I am going to have a full chapter on this in the upcoming book, but the final guilt lesson- it's okay to feel GOOD after a loss. That seems to be a well of guilt for some. When a spouse dies, for example, and it's been the right amount of time- that only YOU will feel- and you're ready to date, or enjoy yourself with friends, or even laugh again, there's nothing to punish yourself for in doing so. You deserve to be happy. You are living, in the moment, in the now, and in the reality that you have the capacity to love, laugh, and be yourself. You, as a human, and as a living breathing person, have the right to enjoy moments. Maybe they are small at first, but you are entitled to them. And, you don't need to tell yourself that you don't get to have these moments simply because someone in your life is no longer there. They had time to laugh when they wanted to, and now they are gone. It's an honor of the memory of someone we cared about to laugh at what once made us happy.
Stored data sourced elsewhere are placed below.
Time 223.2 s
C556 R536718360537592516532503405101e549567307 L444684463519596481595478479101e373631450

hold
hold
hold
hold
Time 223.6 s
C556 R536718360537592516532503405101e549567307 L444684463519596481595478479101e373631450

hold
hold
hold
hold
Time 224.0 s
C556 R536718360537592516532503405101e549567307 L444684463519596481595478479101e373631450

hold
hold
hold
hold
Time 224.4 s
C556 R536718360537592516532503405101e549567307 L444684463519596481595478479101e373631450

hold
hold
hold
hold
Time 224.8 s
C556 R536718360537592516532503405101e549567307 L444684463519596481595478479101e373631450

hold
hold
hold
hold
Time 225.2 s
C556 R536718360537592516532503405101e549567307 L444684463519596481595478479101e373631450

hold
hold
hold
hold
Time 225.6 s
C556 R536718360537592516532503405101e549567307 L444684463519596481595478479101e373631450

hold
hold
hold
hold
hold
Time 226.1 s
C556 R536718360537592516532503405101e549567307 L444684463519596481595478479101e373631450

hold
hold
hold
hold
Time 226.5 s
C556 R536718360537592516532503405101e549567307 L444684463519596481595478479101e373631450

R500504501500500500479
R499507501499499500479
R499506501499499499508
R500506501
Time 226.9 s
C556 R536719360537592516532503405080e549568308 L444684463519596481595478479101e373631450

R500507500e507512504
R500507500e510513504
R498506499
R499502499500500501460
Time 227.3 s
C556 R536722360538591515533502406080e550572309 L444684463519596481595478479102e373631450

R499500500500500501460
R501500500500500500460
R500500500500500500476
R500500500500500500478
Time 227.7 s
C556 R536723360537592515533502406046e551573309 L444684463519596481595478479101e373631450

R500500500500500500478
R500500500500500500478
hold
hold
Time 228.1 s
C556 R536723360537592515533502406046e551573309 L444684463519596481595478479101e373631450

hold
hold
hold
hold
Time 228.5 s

And, you deserve to be in the now. The now is only guarantee we have. Enjoy the sound of the world behind you, the feel of the chair below you, and the smells, or textures around you. You are alive. Enjoy that. It's you being you, and no one can punish you for that except YOU. And why? Why punish yourself for being alive? It's something we have for such a short time. Guilt won't help you get through your day. It will only feed the idea that you don't deserve to live in the now. In fact, YOU DO. It may be painful some days, but that reminds us we are human.
And humanity is the power of free thinkers everywhere.